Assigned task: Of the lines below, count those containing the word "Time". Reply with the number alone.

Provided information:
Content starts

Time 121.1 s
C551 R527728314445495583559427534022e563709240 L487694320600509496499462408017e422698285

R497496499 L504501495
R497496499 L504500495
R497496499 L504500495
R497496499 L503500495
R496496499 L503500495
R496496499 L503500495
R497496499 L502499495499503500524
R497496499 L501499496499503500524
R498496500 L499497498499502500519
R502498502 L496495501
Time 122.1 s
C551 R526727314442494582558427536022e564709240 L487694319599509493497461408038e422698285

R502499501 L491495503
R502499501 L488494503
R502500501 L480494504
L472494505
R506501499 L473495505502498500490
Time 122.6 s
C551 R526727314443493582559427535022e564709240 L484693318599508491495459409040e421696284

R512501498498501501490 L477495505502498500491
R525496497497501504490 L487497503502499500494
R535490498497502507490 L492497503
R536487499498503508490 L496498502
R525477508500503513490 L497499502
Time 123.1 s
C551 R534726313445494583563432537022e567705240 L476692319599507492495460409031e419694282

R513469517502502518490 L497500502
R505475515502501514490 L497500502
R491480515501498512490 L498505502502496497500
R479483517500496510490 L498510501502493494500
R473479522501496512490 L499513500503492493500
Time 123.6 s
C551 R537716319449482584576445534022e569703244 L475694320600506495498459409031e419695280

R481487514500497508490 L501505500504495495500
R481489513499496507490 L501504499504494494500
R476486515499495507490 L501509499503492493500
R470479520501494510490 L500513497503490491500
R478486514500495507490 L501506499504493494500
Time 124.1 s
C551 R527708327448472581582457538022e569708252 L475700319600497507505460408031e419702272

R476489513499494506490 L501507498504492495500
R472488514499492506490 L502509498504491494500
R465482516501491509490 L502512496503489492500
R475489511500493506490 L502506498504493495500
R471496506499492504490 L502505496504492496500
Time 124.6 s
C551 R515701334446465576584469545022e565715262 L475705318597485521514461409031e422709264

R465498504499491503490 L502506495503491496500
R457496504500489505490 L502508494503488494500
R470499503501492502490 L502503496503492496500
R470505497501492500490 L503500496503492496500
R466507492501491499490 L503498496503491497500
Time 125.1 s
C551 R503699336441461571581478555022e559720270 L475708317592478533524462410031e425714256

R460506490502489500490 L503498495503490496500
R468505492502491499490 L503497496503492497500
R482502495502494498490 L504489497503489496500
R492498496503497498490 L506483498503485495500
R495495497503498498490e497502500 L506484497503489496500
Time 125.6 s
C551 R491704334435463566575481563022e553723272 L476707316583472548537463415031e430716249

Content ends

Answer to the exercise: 9